You feel the blood drain from your face, leaving you cold and brittle. You enter the office, and the door shuts with a heavy, final thud, cutting off the frantic, mourning pulse of the school. On the Principal’s desk lies a plastic evidence bag. Inside is a scrap of paper, the edges singed as if it were snatched from a fire just in time.

The handwriting is elegant, slanted, and terrifyingly precise.

The variables have been balanced, it reads. The outlier has been removed. You’re welcome, little bird.

"Do you recognize this handwriting?" Miller asks, leaning over the desk until the fluorescent light reflects off his tired eyes.

"We found it tucked inside a textbook that didn't belong to Jacob. It was placed there after the struggle. It’s almost like a calling card."

You stare at the note. Your mind screams with the logic of a cornered animal. You think of the scholarships, the pristine GPA, the Golden Girl crown that Chloe and Madi are already polishing to hand back to you. You think of Jacob, cruel, arrogant Jacob, who is–or was–a thief of reputations, but who was alive until you whispered a wish into the digital dark.

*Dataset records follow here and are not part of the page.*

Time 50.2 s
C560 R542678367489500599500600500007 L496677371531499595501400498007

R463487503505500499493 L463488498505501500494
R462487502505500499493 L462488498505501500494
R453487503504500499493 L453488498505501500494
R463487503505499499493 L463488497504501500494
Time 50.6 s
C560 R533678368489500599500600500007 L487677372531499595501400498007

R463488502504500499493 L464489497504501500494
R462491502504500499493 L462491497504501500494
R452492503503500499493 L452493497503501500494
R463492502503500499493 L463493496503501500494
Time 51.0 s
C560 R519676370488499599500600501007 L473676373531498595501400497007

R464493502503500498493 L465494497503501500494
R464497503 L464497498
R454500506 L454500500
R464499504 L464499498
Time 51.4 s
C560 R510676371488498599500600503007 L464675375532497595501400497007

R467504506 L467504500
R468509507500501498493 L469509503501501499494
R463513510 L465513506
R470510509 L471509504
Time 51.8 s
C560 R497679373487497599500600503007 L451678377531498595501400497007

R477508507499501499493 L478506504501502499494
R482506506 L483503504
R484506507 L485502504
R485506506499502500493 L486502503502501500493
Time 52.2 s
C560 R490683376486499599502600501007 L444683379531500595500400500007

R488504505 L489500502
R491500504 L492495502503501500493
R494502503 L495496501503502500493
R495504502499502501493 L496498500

If you tell the truth, you are the girl who talked to a monster, and that the glass of your perfect life will shatter into a million jagged pieces. If you lie, you are the girl who survived a predator. If you lie, you stay a diamond–hard, bright, and utterly hollow.

"No," you whisper, the lie slipping out with the practiced, melodic ease of a valedictorian.

"I’ve never seen it before. I... I think Jacob was scaring me more than I realized."

Your phone vibrates in your pocket. A short, sharp burst that feels like a spark against your thigh. As Miller sighs, rubbing the bridge of his nose and turning to reach for a case file, you sneak a glance at the Razr beneath the edge of the table. One new message.

Unknown: Good girl. A queen always knows when to sacrifice a pawn to protect herself.

The morning light filters through the frosted glass, washing the office in a thin, jaundiced hue. You remain in your chair, composed and back in your rightful place, realizing that the "hunger" described in the note wasn't meant to intimidate you. It was an invitation. 

You look at Detective Miller, offering him the fragile, practiced smile of a victim finally finding her breath, even as the armor of a nonexistent "perfect girl" grafts itself back onto your skin, colder and heavier than before.